The following tips helped me tremendously during my education career:

  • The work of a teacher is never done. There is always more you could do, more you could prep, more you could grade, and more you can plan. If you don’t establish realistic boundaries with work, you will burn out. When you leave work, leave work (and all that’s undone). Devote your personal time to whatever fills your cup and your personal responsibilities. If you’re married, bond with your spouse. If you’re a parent, bond with your children. If you’re single, make friends, find a hobby, join a sports team, or do whatever fills your cup and makes you feel like the best you you can be. I say this because I was the teacher and leader who would work almost nightly for hours on end after my own children were asleep. I barely gave myself time to sleep, let alone recharge. Focus on yourself because only you can prioritize your own needs.

  • This means that work will be left undone. It has to be because there are simply not enough hours in the day to accomplish it all. So, if you want to avoid burnout, learn how to prioritize so what’s really important gets done while you avoid spinning your wheels on what isn’t. Your priority list will change as the year moves on, but figure out your school district’s nonnegotiable deadlines and work around those as a starting place.

  • Your classroom does not need to be Pinterest-perfect or TikTok chic (or whatever platform or influencer you favor). Make a few subject-specific anchor charts relevant to the needs of your students, add a word wall of subject-specific jargon, leave room for any district requests (data wall, etc.), and call it a day. After a week or two of school, use your wall space to prominently display exemplary student work. I used to be the type of teacher that would exemplify the "print-rich" environment. My perspective on this changed after having an autistic child and realizing that some students may find walking in to such a classroom overwhelming before the real learning has even started. If you really want to fancy it up, recruit a few students to play decorators during lunchtime or after school and reward them with whatever seems appropriate (snacks, stickers, cute pens, etc.).

  • Grading is probably one of the most time-consuming tasks for a teacher outside of the classroom (especially for an English/Language Arts teacher because of writing). There was an initiative from my former district called Aggressive Monitoring. Many teachers I worked with initially recoiled from this idea, partially from the “aggressive” connotations and the initial awkwardness of implementation. At first, I wasn’t a fan, at least I wasn't until I realized that mastering this strategy would spare me hours upon hours of grading outside of the classroom.

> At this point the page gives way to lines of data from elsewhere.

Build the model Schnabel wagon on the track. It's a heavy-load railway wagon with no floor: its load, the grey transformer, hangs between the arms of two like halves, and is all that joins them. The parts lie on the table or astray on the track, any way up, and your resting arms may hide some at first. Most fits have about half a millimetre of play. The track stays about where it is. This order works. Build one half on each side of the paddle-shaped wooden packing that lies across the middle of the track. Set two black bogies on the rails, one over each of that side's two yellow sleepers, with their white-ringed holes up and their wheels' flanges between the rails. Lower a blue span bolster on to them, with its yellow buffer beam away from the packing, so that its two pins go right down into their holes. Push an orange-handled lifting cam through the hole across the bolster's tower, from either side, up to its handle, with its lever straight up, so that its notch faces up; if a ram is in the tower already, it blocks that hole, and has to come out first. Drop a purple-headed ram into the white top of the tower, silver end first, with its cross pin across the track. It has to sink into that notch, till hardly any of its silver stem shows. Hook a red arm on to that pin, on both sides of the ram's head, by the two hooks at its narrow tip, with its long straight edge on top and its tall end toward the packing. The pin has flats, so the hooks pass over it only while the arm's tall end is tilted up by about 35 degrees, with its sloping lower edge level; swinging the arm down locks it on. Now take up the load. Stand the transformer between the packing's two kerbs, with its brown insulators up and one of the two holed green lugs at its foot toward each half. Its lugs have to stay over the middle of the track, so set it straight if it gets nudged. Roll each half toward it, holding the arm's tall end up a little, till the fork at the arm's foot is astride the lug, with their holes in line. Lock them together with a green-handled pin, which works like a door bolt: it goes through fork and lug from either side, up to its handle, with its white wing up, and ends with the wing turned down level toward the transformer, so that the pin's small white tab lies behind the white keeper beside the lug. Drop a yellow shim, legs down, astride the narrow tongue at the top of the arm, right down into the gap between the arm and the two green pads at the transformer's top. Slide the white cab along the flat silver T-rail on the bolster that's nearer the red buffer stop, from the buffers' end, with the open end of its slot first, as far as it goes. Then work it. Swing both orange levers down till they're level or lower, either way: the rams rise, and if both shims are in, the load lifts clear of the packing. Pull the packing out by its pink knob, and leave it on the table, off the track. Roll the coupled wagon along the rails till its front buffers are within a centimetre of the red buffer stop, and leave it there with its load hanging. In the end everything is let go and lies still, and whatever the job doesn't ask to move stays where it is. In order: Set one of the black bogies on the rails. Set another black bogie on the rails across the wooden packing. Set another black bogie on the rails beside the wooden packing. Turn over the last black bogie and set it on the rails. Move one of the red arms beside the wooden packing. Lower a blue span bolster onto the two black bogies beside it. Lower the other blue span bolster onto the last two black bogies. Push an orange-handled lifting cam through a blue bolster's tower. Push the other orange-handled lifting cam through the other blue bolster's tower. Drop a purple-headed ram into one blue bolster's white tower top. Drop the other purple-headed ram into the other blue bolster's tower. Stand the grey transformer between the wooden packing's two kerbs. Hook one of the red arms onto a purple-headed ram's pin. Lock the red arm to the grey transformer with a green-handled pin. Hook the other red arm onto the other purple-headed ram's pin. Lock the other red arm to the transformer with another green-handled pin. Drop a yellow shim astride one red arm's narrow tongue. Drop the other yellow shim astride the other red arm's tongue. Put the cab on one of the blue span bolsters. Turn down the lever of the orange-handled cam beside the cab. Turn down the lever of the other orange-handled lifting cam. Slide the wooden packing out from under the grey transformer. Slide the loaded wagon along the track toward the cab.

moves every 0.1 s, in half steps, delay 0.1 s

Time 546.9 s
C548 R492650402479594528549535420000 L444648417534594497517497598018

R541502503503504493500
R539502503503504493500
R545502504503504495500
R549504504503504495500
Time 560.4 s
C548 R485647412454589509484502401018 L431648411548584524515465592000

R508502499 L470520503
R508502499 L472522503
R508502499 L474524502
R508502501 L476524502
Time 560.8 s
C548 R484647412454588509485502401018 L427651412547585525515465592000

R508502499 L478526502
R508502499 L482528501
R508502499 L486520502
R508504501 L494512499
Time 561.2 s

    • (A very condensed explanation of “AgMo”): 1. Take your standard (whichever is required by your state and district) and write your lesson objective and demonstration of learning. Essentially, you are determining what they need to learn and how they need to show they got it. 2. Moving backward from that demonstration of learning, scaffold your lesson. The number of scaffolds should be determined by the length of your class time, but three is a good starting place. 3. Have each scaffold of the lesson show that they are getting the skills they need to get to the end. For example, scaffold one should be lower-level skills like identification (highlight the claim in the argument, underline the thesis statement, divide the subject and predicate, group like factors, color the nucleus, etc.); using something you can check instantly, go around the room and literally check off whether the students got it or didn’t while keeping track using a roster or an app (like Google Sheets on your phone). Also, ask the kids to write a short explanation for their response so they can track their thinking and prevent them from randomly selecting when you come around. 4. Repeat with other scaffolds using higher-order thinking skills pertinent to the lesson (analyze, compare/contrast, evaluate, synthesize, create, etc.). 5. By the end of your lesson, you won’t need to grade a class load of whatever. Focus your time on detail grading your demonstration of learning, which should be short like a three-question multiple-choice quiz, a short paragraph, or a couple of sentences. Instead of reviewing all of the work that led to the learning, you can analyze the thesis statements your students composed for the elements in the lesson (or whatever you’re teaching). Even with multiple choice questions, have kids explain their rationale for their selection. You’ll be doing them a favor when it comes time to review or reteach down the line. The added bonus is AgMo will nip classroom management issues before they start. Kids are more likely to stay on task if they know you’ll be frequently checking over their shoulders. For a very detailed explanation of this practice including videos, read Get Better Faster by Paul Bambrick-Santoyo.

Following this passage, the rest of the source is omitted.